Nico De La Cruz é o nome mais óbvio para herdar a camisa de criador. O meia do River Plate tem qualidade técnica e visão de jogo, mas opera de forma diferente: prefere o lado esquerdo, é mais vertical e menos propenso a recuar para construir desde a saída de bola. Agustín Canobbio, do Athletico-PR, oferece dinamismo e poder de chegada, mas é um perfil mais de segunda linha do que de organizador. Federico Valverde, o mais célebre dos convocados, joga pelo Real Madrid numa posição mais recuada e física, longe da função de camisa 10 clássico que Arrascaeta exercia.

Em matéria do SportNavo publicada anteriormente sobre o Grupo H, ficou evidente que o Uruguai chegaria à Copa dependendo de sua capacidade de controlar a posse contra a Espanha — adversária que historicamente sufoca rivais sem um organizador de qualidade. Sem Arrascaeta, esse plano precisará ser completamente redesenhado. A Espanha de Luis de la Fuente chega ao Mundial como uma das favoritas, e o confronto no Grupo H, que também inclui Cabo Verde, promete ser o jogo mais difícil da fase de grupos para a Celeste.

A sombra de Suárez e o peso das escolhas de Bielsa

Há uma ironia histórica difícil de ignorar. Bielsa construiu seu ciclo no Uruguai apostando numa renovação geracional — afastou Suárez, convocou jovens e colocou Arrascaeta como o jogador de experiência que daria liga ao grupo. Agora, com o camisa 10 fora, o treinador colhe as consequências de uma lista que não tem margens. Suárez, que chegou a se colocar à disposição para disputar a Copa do Mundo pelo Inter Miami, foi descartado por razões técnicas declaradas. A ausência de Arrascaeta não reabre essa porta — o regulamento exige que o substituto esteja na lista preliminar — mas coloca em perspectiva o tamanho do risco assumido.
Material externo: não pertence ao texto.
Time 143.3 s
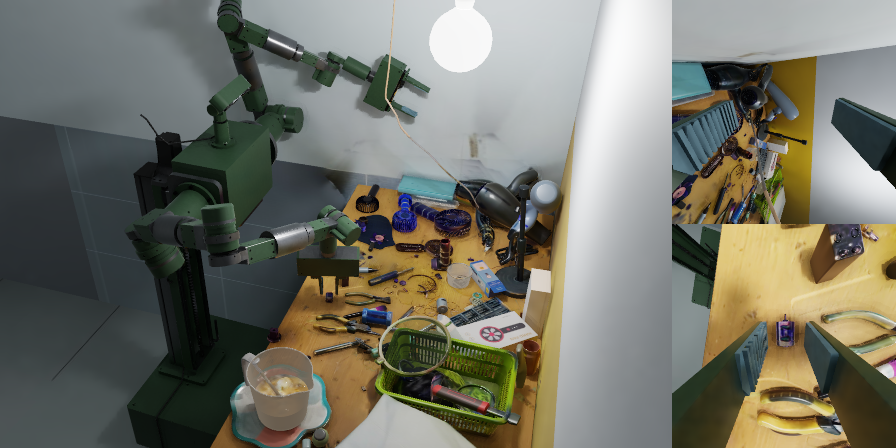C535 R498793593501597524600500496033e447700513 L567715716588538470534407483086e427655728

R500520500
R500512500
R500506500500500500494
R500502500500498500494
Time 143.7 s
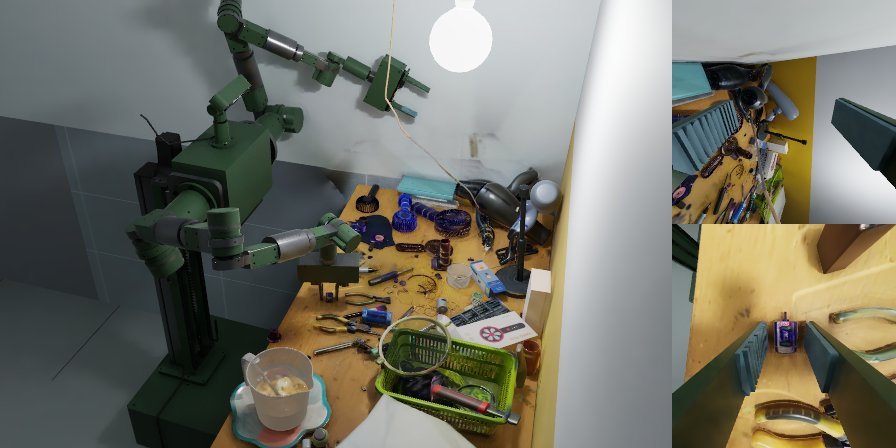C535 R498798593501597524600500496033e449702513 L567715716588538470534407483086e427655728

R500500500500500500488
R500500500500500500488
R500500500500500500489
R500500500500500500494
"Na verdade, não tenho problemas com o Suárez, mas optei por Darwin Núñez, Rodrigo Aguirre e Federico Viñas. Ele não me deve nenhum pedido de desculpas", declarou Bielsa ao ser questionado sobre a polêmica com o histórico centroavante.

O relacionamento entre Bielsa e o grupo também carregou tensões ao longo do ciclo. Suárez revelou, em 2024, que jogadores chegaram a pedir coletivamente ao treinador que ao menos os cumprimentasse pela manhã. Valverde, um dos líderes do elenco, confirmou a versão. Num ambiente já desgastado por esses atritos, a lesão de Arrascaeta — um dos poucos jogadores com capital simbólico suficiente para unir o grupo — chega num momento de fragilidade que vai além do aspecto físico.
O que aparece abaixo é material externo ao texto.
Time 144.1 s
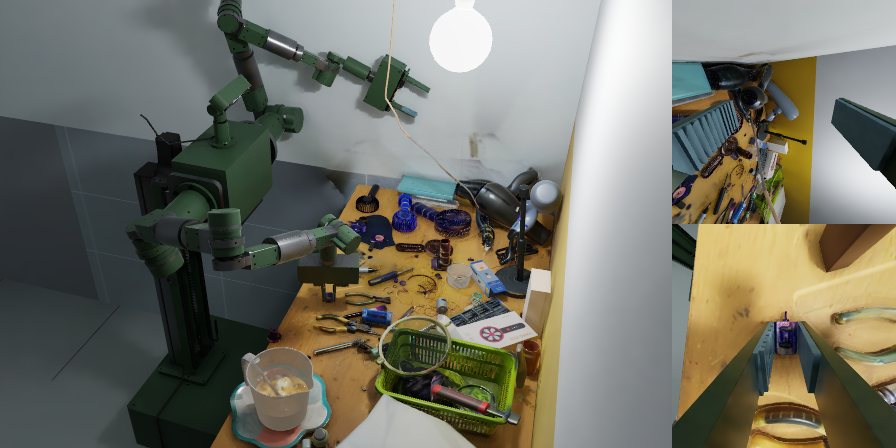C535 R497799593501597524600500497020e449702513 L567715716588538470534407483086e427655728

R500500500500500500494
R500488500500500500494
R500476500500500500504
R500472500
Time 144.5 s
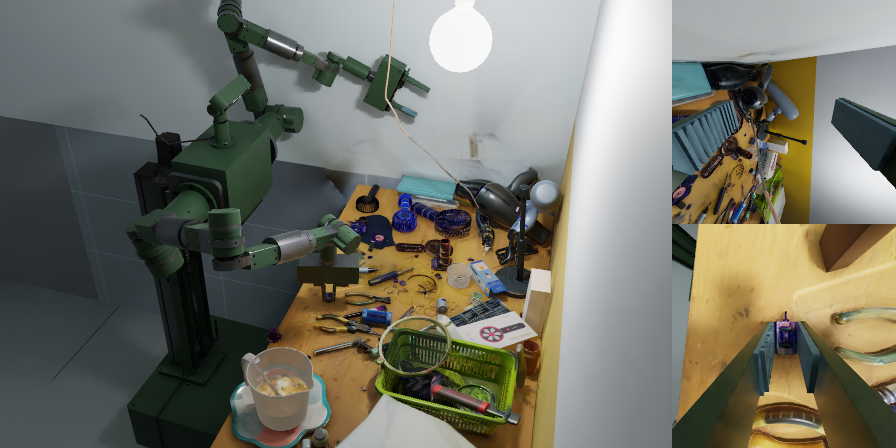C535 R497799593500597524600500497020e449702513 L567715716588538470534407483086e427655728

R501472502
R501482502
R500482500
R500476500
O que Arrascaeta representava no esquema de Bielsa A panturrilha de Arrascaeta e
O que Arrascaeta representava no esquema de Bielsa A panturrilha de Arrascaeta e

O Uruguai no Grupo H e o que ainda pode ser salvo

A estreia da Celeste acontece em 15 de junho, contra a Arábia Saudita, no Hard Rock Stadium, em Miami — o mesmo palco que já recebeu finais de grandes torneios sul-americanos. O Grupo H tem Espanha como favorita clara e Cabo Verde como adversária teoricamente acessível, mas o Uruguai precisará de pontos desde o primeiro jogo para não se colocar numa situação de pressão antes do confronto com os espanhóis.
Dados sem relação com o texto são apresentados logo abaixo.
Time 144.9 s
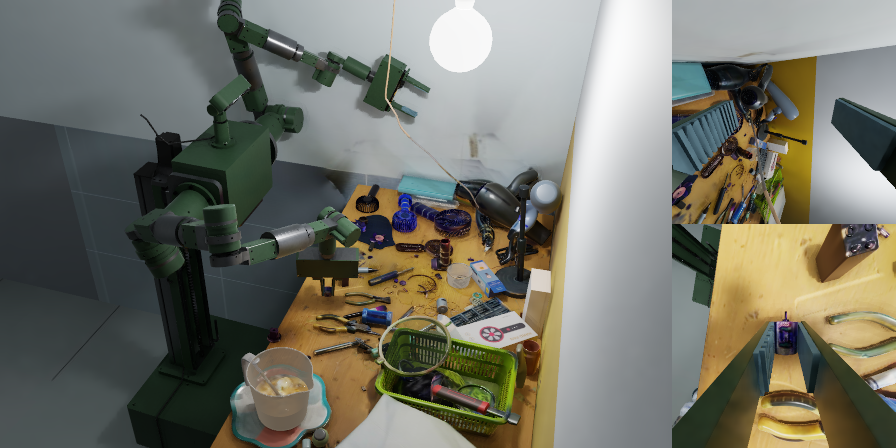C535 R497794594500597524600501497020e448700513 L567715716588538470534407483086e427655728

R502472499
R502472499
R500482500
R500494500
Historicamente, o Uruguai sabe jogar Copas sem suas principais peças. Em 1950, no Maracanã, a Celeste venceu o Brasil por 2 a 1 com um elenco que poucos apostavam. Em 2010, Forlán carregou um time sem Suárez suspenso até as semifinais. A resiliência é parte da identidade uruguaia no futebol. Mas Bielsa tem 13 dias para encontrar uma solução tática concreta — e o relógio começou a contar no momento em que Arrascaeta parou de correr no treino desta terça-feira, 2 de junho.